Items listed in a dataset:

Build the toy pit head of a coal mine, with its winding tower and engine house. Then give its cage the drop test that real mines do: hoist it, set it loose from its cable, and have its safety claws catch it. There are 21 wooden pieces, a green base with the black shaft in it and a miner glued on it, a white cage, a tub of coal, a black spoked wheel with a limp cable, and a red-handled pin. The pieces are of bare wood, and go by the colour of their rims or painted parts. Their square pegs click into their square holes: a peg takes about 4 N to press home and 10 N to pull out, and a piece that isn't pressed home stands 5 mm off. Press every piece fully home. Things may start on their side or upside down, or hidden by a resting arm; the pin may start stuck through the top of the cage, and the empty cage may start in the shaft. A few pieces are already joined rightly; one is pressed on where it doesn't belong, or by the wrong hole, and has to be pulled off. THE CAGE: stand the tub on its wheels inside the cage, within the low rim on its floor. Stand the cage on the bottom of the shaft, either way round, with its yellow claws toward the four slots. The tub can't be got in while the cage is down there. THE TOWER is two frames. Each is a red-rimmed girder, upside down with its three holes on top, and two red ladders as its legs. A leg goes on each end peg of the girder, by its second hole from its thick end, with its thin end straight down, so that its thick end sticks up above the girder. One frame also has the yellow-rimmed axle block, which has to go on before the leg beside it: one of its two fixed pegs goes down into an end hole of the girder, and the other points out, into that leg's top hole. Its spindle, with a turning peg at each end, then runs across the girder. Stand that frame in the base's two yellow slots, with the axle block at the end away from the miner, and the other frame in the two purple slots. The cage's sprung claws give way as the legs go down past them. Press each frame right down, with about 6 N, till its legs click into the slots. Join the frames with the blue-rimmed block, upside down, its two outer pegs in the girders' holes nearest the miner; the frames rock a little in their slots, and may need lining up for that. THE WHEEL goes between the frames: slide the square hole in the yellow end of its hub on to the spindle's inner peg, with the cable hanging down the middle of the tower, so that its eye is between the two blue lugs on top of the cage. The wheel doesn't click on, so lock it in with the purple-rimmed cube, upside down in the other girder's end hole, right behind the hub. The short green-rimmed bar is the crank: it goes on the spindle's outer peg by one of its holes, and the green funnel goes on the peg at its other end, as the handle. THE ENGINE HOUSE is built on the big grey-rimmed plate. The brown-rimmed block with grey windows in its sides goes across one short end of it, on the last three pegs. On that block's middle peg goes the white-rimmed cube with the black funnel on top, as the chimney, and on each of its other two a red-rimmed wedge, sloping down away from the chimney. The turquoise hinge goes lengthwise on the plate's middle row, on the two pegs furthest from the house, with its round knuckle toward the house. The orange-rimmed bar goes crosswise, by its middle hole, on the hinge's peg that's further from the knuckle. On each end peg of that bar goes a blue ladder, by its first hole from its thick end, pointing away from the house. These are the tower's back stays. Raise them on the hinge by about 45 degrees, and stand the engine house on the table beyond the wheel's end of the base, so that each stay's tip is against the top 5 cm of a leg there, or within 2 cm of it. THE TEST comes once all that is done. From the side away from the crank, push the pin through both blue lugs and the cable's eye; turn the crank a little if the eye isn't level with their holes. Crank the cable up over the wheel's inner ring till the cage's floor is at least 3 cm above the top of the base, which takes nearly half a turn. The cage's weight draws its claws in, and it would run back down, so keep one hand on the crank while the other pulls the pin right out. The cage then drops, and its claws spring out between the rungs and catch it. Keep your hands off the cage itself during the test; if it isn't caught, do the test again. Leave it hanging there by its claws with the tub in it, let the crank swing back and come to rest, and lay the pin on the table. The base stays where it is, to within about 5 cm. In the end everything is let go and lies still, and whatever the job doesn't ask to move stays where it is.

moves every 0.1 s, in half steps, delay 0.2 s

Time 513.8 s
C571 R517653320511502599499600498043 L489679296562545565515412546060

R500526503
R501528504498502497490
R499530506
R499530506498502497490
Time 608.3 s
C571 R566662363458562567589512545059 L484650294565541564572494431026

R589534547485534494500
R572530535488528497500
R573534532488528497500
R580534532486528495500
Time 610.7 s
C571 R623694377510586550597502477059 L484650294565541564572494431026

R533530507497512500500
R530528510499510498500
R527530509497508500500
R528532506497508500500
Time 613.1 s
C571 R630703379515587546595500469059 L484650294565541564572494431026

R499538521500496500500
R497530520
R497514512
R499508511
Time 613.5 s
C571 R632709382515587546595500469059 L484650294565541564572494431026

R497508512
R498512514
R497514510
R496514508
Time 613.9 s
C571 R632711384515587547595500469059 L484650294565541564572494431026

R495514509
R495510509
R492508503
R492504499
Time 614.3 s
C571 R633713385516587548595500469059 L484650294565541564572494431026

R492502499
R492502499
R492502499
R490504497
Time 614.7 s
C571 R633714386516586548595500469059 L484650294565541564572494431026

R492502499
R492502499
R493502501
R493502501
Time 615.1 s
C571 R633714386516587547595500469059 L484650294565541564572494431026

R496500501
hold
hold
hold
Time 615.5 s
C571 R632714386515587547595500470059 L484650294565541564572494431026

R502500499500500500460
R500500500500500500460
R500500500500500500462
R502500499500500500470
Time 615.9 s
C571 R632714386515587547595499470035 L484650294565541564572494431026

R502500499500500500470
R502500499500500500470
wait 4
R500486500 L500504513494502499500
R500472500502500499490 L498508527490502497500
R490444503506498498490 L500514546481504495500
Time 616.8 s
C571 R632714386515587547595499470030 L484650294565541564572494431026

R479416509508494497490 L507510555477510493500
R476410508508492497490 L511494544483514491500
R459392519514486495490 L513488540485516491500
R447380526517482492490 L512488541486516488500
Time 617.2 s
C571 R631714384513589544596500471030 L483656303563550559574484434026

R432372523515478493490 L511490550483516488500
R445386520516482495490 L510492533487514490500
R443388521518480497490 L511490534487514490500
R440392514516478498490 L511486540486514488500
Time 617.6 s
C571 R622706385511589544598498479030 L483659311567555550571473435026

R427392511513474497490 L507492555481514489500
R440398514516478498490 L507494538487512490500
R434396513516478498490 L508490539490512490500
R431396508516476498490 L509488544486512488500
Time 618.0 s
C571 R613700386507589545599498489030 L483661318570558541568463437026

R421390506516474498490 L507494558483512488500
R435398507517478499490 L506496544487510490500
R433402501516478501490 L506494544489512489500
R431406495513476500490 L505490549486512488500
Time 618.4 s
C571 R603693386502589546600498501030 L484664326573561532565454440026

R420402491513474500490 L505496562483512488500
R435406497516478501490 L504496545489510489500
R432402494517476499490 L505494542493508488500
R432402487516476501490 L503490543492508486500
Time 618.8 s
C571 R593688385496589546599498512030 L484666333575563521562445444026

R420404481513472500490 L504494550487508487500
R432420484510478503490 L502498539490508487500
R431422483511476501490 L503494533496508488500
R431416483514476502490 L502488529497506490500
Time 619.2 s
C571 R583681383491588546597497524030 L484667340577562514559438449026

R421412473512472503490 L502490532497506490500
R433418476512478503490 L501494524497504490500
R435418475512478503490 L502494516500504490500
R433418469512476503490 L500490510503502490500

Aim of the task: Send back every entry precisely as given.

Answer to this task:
Build the toy pit head of a coal mine, with its winding tower and engine house. Then give its cage the drop test that real mines do: hoist it, set it loose from its cable, and have its safety claws catch it. There are 21 wooden pieces, a green base with the black shaft in it and a miner glued on it, a white cage, a tub of coal, a black spoked wheel with a limp cable, and a red-handled pin. The pieces are of bare wood, and go by the colour of their rims or painted parts. Their square pegs click into their square holes: a peg takes about 4 N to press home and 10 N to pull out, and a piece that isn't pressed home stands 5 mm off. Press every piece fully home. Things may start on their side or upside down, or hidden by a resting arm; the pin may start stuck through the top of the cage, and the empty cage may start in the shaft. A few pieces are already joined rightly; one is pressed on where it doesn't belong, or by the wrong hole, and has to be pulled off. THE CAGE: stand the tub on its wheels inside the cage, within the low rim on its floor. Stand the cage on the bottom of the shaft, either way round, with its yellow claws toward the four slots. The tub can't be got in while the cage is down there. THE TOWER is two frames. Each is a red-rimmed girder, upside down with its three holes on top, and two red ladders as its legs. A leg goes on each end peg of the girder, by its second hole from its thick end, with its thin end straight down, so that its thick end sticks up above the girder. One frame also has the yellow-rimmed axle block, which has to go on before the leg beside it: one of its two fixed pegs goes down into an end hole of the girder, and the other points out, into that leg's top hole. Its spindle, with a turning peg at each end, then runs across the girder. Stand that frame in the base's two yellow slots, with the axle block at the end away from the miner, and the other frame in the two purple slots. The cage's sprung claws give way as the legs go down past them. Press each frame right down, with about 6 N, till its legs click into the slots. Join the frames with the blue-rimmed block, upside down, its two outer pegs in the girders' holes nearest the miner; the frames rock a little in their slots, and may need lining up for that. THE WHEEL goes between the frames: slide the square hole in the yellow end of its hub on to the spindle's inner peg, with the cable hanging down the middle of the tower, so that its eye is between the two blue lugs on top of the cage. The wheel doesn't click on, so lock it in with the purple-rimmed cube, upside down in the other girder's end hole, right behind the hub. The short green-rimmed bar is the crank: it goes on the spindle's outer peg by one of its holes, and the green funnel goes on the peg at its other end, as the handle. THE ENGINE HOUSE is built on the big grey-rimmed plate. The brown-rimmed block with grey windows in its sides goes across one short end of it, on the last three pegs. On that block's middle peg goes the white-rimmed cube with the black funnel on top, as the chimney, and on each of its other two a red-rimmed wedge, sloping down away from the chimney. The turquoise hinge goes lengthwise on the plate's middle row, on the two pegs furthest from the house, with its round knuckle toward the house. The orange-rimmed bar goes crosswise, by its middle hole, on the hinge's peg that's further from the knuckle. On each end peg of that bar goes a blue ladder, by its first hole from its thick end, pointing away from the house. These are the tower's back stays. Raise them on the hinge by about 45 degrees, and stand the engine house on the table beyond the wheel's end of the base, so that each stay's tip is against the top 5 cm of a leg there, or within 2 cm of it. THE TEST comes once all that is done. From the side away from the crank, push the pin through both blue lugs and the cable's eye; turn the crank a little if the eye isn't level with their holes. Crank the cable up over the wheel's inner ring till the cage's floor is at least 3 cm above the top of the base, which takes nearly half a turn. The cage's weight draws its claws in, and it would run back down, so keep one hand on the crank while the other pulls the pin right out. The cage then drops, and its claws spring out between the rungs and catch it. Keep your hands off the cage itself during the test; if it isn't caught, do the test again. Leave it hanging there by its claws with the tub in it, let the crank swing back and come to rest, and lay the pin on the table. The base stays where it is, to within about 5 cm. In the end everything is let go and lies still, and whatever the job doesn't ask to move stays where it is.

moves every 0.1 s, in half steps, delay 0.2 s

Time 513.8 s
C571 R517653320511502599499600498043 L489679296562545565515412546060

R500526503
R501528504498502497490
R499530506
R499530506498502497490
Time 608.3 s
C571 R566662363458562567589512545059 L484650294565541564572494431026

R589534547485534494500
R572530535488528497500
R573534532488528497500
R580534532486528495500
Time 610.7 s
C571 R623694377510586550597502477059 L484650294565541564572494431026

R533530507497512500500
R530528510499510498500
R527530509497508500500
R528532506497508500500
Time 613.1 s
C571 R630703379515587546595500469059 L484650294565541564572494431026

R499538521500496500500
R497530520
R497514512
R499508511
Time 613.5 s
C571 R632709382515587546595500469059 L484650294565541564572494431026

R497508512
R498512514
R497514510
R496514508
Time 613.9 s
C571 R632711384515587547595500469059 L484650294565541564572494431026

R495514509
R495510509
R492508503
R492504499
Time 614.3 s
C571 R633713385516587548595500469059 L484650294565541564572494431026

R492502499
R492502499
R492502499
R490504497
Time 614.7 s
C571 R633714386516586548595500469059 L484650294565541564572494431026

R492502499
R492502499
R493502501
R493502501
Time 615.1 s
C571 R633714386516587547595500469059 L484650294565541564572494431026

R496500501
hold
hold
hold
Time 615.5 s
C571 R632714386515587547595500470059 L484650294565541564572494431026

R502500499500500500460
R500500500500500500460
R500500500500500500462
R502500499500500500470
Time 615.9 s
C571 R632714386515587547595499470035 L484650294565541564572494431026

R502500499500500500470
R502500499500500500470
wait 4
R500486500 L500504513494502499500
R500472500502500499490 L498508527490502497500
R490444503506498498490 L500514546481504495500
Time 616.8 s
C571 R632714386515587547595499470030 L484650294565541564572494431026

R479416509508494497490 L507510555477510493500
R476410508508492497490 L511494544483514491500
R459392519514486495490 L513488540485516491500
R447380526517482492490 L512488541486516488500
Time 617.2 s
C571 R631714384513589544596500471030 L483656303563550559574484434026

R432372523515478493490 L511490550483516488500
R445386520516482495490 L510492533487514490500
R443388521518480497490 L511490534487514490500
R440392514516478498490 L511486540486514488500
Time 617.6 s
C571 R622706385511589544598498479030 L483659311567555550571473435026

R427392511513474497490 L507492555481514489500
R440398514516478498490 L507494538487512490500
R434396513516478498490 L508490539490512490500
R431396508516476498490 L509488544486512488500
Time 618.0 s
C571 R613700386507589545599498489030 L483661318570558541568463437026

R421390506516474498490 L507494558483512488500
R435398507517478499490 L506496544487510490500
R433402501516478501490 L506494544489512489500
R431406495513476500490 L505490549486512488500
Time 618.4 s
C571 R603693386502589546600498501030 L484664326573561532565454440026

R420402491513474500490 L505496562483512488500
R435406497516478501490 L504496545489510489500
R432402494517476499490 L505494542493508488500
R432402487516476501490 L503490543492508486500
Time 618.8 s
C571 R593688385496589546599498512030 L484666333575563521562445444026

R420404481513472500490 L504494550487508487500
R432420484510478503490 L502498539490508487500
R431422483511476501490 L503494533496508488500
R431416483514476502490 L502488529497506490500
Time 619.2 s
C571 R583681383491588546597497524030 L484667340577562514559438449026

R421412473512472503490 L502490532497506490500
R433418476512478503490 L501494524497504490500
R435418475512478503490 L502494516500504490500
R433418469512476503490 L500490510503502490500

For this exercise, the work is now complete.